Somebody (I'm looking at you, June) really liked the pink flamingo. By June.


The band plays as the sun sets over the I-10. We didn't have enough mikes, so all backup vocals had to be hollered. (Good thing I'm a country boy. They don't call it Possum Holler for nothing.) You will note that, in addition to having the world's biggest head, I also have the world's biggest mouth. By June.

Thursday, June 12, 2008

Vive K-Doe! Vive les Brusiers!

So, it's late Friday afternoon. You had too much fun at the Bruiser Family Jubilee the previous night at the Circle Bar. You survived work. Now it's easing into the weekend, and you're stupid and hungry. What do you do?

You come see us again at the Friday Night Fish Fry at Ernie K-Doe's Mother-in-Law Lounge!



Food starts at 5 p.m.—fried fish and sundry sundries. We start at 6 p.m.

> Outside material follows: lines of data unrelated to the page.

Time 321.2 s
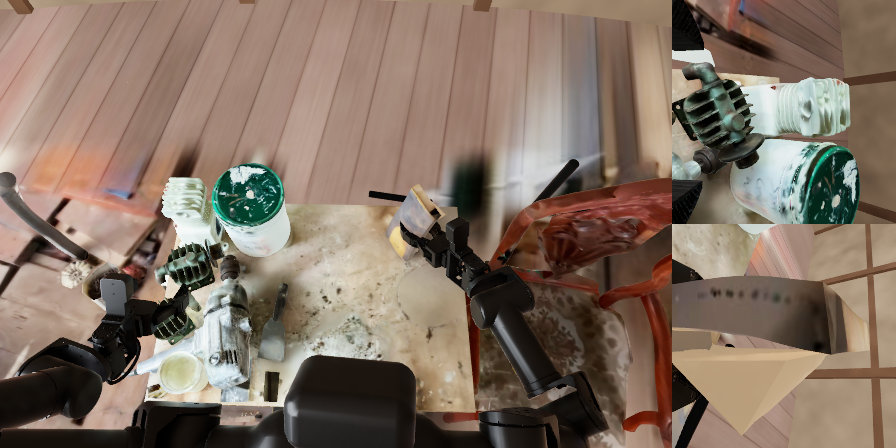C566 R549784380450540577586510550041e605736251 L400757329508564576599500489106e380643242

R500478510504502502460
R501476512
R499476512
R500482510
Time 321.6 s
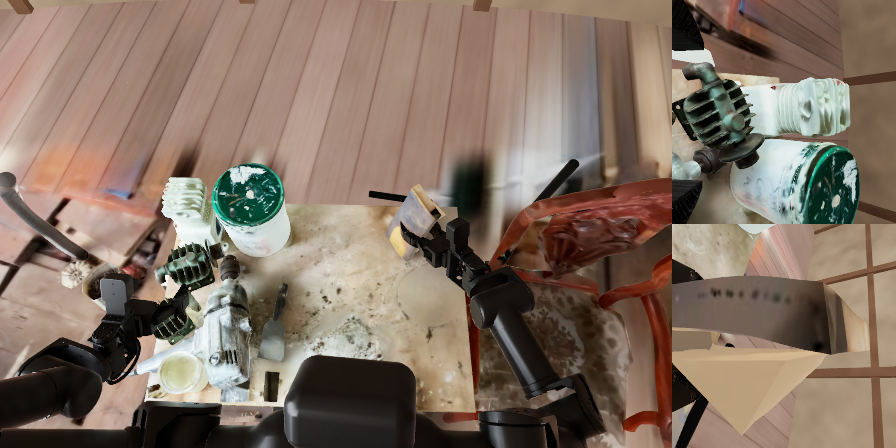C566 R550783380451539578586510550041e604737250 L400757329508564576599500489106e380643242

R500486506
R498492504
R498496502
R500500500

There will also be sno-balls (which can easily be converted into slo-balls with a shot-of-sumthin'-sumthin' administered by Antoinette K-Doe, herself*).

Fish + Bruisers + K-Doe = fun!

* Ernie will also be present, albeit in his
life-sized post-corporeal (re)incarnation. ("If I was a bird, and you was a mannequin, what would we do? Well, I guess we'd... uh... plan a kin?" No. What else rhymes with "mannequin"?

Schoolin' School

I started schoolin' school yesterday, the first of many wobbly steps on the road to teacherhood. It was great. I've always liked school, and I think I'll like schoolin' school extra-a-bunch.

Tuesday, June 10, 2008

Vive les Brusiers!


flyer by Mary T.

The usual nonsense. See you there.

Monday, June 09, 2008

Mon Dieu!

I mean, who knew?



I don't think I'll ever be the same. Life—such a mad, grand, mysterious thing.

Wednesday, June 04, 2008

Piece of the Pie

Today was my last day as a highly skilled software engineer. Next week, I begin my new career as an unemployed teacher-in-training.*

Whooooooooooooh!

Moving on up. Piece-of-the-pie, here I come.

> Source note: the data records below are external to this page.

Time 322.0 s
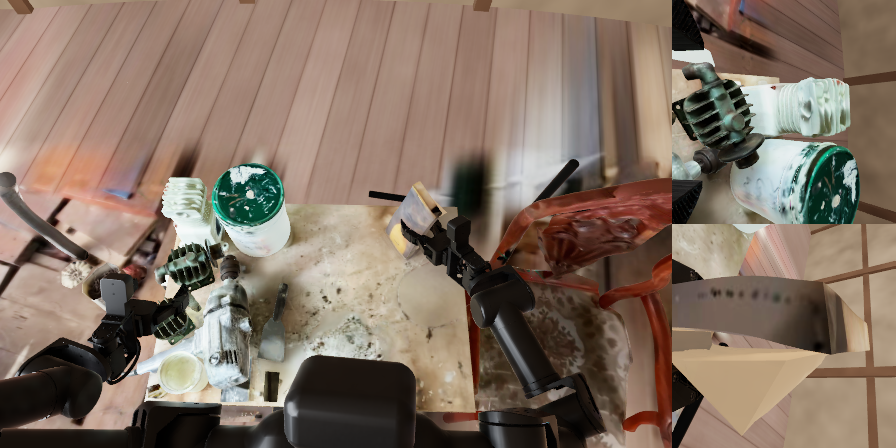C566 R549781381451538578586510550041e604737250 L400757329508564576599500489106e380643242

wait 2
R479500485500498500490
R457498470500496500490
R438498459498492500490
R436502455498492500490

* Tomorrow, I take the gals to the grandparents in Virginia for a brief metamorphic interlude between incarnations. (The gals will stay on for a full week, enjoying the splendors of the country, before being chaperoned back. Sarah and I will spend several days remembering what it was like to be people unencumbered by small, sentient responsibilities.)
Catch you on the flipside.

Tuesday, June 03, 2008


Charles' Place. Outback Steakhouse it ain't.

"Did I Just Say That?"

The other night, as Sarah was drifting off to sleep, she proclaimed:
"I can't believe how many blank pieces of toast I had!"*
She paused. She paused some more:
"Did I just say that?"
Indeed you did, my dear. Nor is this the first such statement to bubble up from the jumbled recesses of your somnambulic brain. (I don't think I ever mentioned the "I don't talk to blueberry muffins very often" episode. Curious that so many of Sarah's nocturnal blatherings involve baked goods.)

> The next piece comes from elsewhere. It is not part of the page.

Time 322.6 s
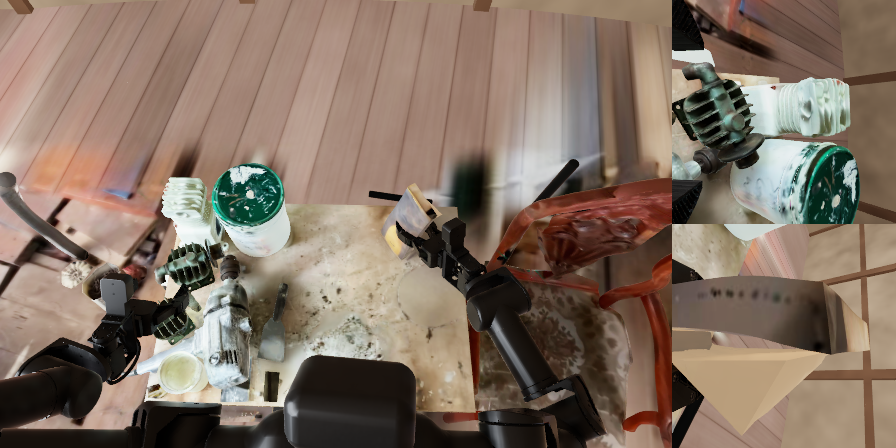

* I can believe it. Put a stack of blank-toast in front of Sarah, and it'll be gone before you can say, "Pass the blank-butter, please." (Actually, that's kind of hard to say. Try it.)

Monday, June 02, 2008


Why do used tires always congregate?

Bo Diddley

Bo Diddley died today. He was on the shortest of my musical-hero-short-lists. He'll be missed.

Piss-Bucket

The other morning, I was being crotchety. Sarah called me a:
"piss-bucket"
"Piss-bucket," I like it. In fact, I liked it so much, it cheered me up, and I (mostly) ceased to be one.*

* Though, in my defense, I think "piss-bucket" was a bit of an overstatement. Perhaps "piss-cup" would be more accurate—maybe even "piss-demitasse".